Jose Fedriani, an ecologist with the Desertification Research Centre, an institute in Spain that’s dedicated to the study of environmental degradation in dry lands, agrees that seed dispersal is a good thing. But he says the goats aren’t just eating fruit; they’re devouring leaves and seedlings. It takes from seven to 15 years for argans to reach maturity and produce fruit, so putting several goats in an area where they can destroy the seedlings—especially during droughts—actually prevents tree rejuvenation.

Using goats as aerial eye candy is good “for attracting tourists,” Fedriani says, “but it's not good for the trees at all.”

About half-a-mile along the road from Benaddi’s argan, Miloud Banaaddi—who also has had to give up farming and is training his eight new goats to perch in his almond tree—dismisses any notion that what he’s doing is cruel. “The goats are only in the trees for three to four hours at a time,” he says. “Imagine if I kept them inside the house”—they’d be imprisoned and would go hungry. “Where would the money come from to feed them? There is nothing else to do. There are no jobs. There are no other solutions. This is the only one.”

‘There needs to be a system’

Drought conditions in Morocco are expected to intensify through mid-century, according to the Ministry of Agriculture.

“This should all be green by now, but you can see that it’s completely dry,” Benaddi says, gesturing to the parched landscape around the argan. “We didn’t have to spend money on feeding the goats before—they had food everywhere.”

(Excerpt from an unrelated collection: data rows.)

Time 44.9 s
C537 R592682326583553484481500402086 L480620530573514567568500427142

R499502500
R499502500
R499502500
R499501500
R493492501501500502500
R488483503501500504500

Mustapha Elaboubi's goats stand on wooden platforms in an argan tree on the road from Marrakech to Essaouira. “They’re like mushrooms—they’re everywhere,” says Mohamed Elaamrani, a Marrakech-based tour guide, of his country's “flying goats.”
Photograph by Erika Hobart

He says he had no interest in using his goats as roadside attractions until it became too dry to grow wheat. “I’m doing a job, the goats are doing a job,” he says. “The money we make is used to buy food for all of us—my family and the goats.”

Daniel Bergin, associate director at Globescan, a sustainability consulting firm, has studied animal welfare in Morocco and is sympathetic toward Benaddi and other farmers like him. “Obviously, you can’t just take away somebody’s livelihood,” he says, referring to calls by animal welfare advocates to shut down the goats-in-trees business. “There needs to be a system in place. The government needs to work with the people.”

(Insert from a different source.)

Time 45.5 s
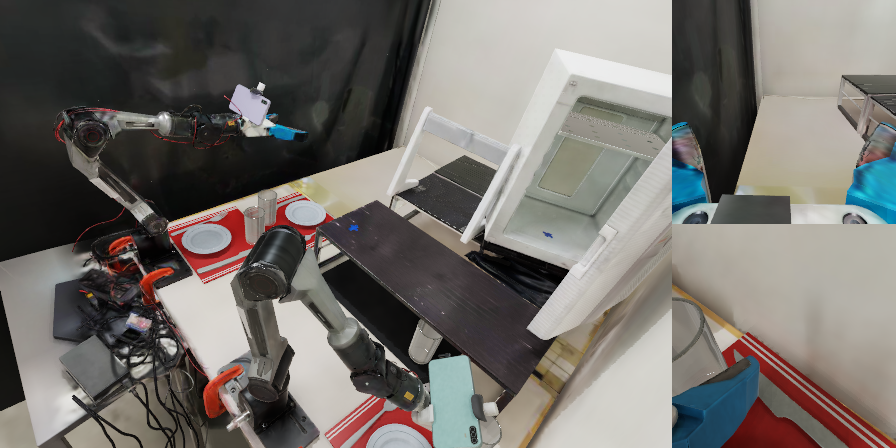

Take bear dancing in India, Bergin says. Formerly, cubs were poached from the wild and trained to dance on the streets for tourists. In 2012, India’s government condemned the practice as cruel and made it possible for bear owners to take jobs in sanctuaries for the animals.

“It did at least involve the people who would have been out of a livelihood and allow them to continue working while improving the lives of the animals,” Bergin says.

Elaamrani, whose livelihood depends on the tour groups he leads, says he’d prefer to see the goats roaming freely and climbing for fruit when they want. But after two years of pandemic lockdown, he says he can’t afford to turn his clients down. “They’re paying money to see something,” he says. “But I do try to explain the situation in an honest way. It’s not a black-and-white issue. It’s difficult for the goats, but it’s also difficult for the people who take care of them.”

Benaddi says that in an ideal world, the land would be green again. He’d return to farming and would be able to look after his family and his goats without standing by the side of the road every day waiting for people to stop and give him tips.

“We hope for the best,” he says. “But only God knows the future.”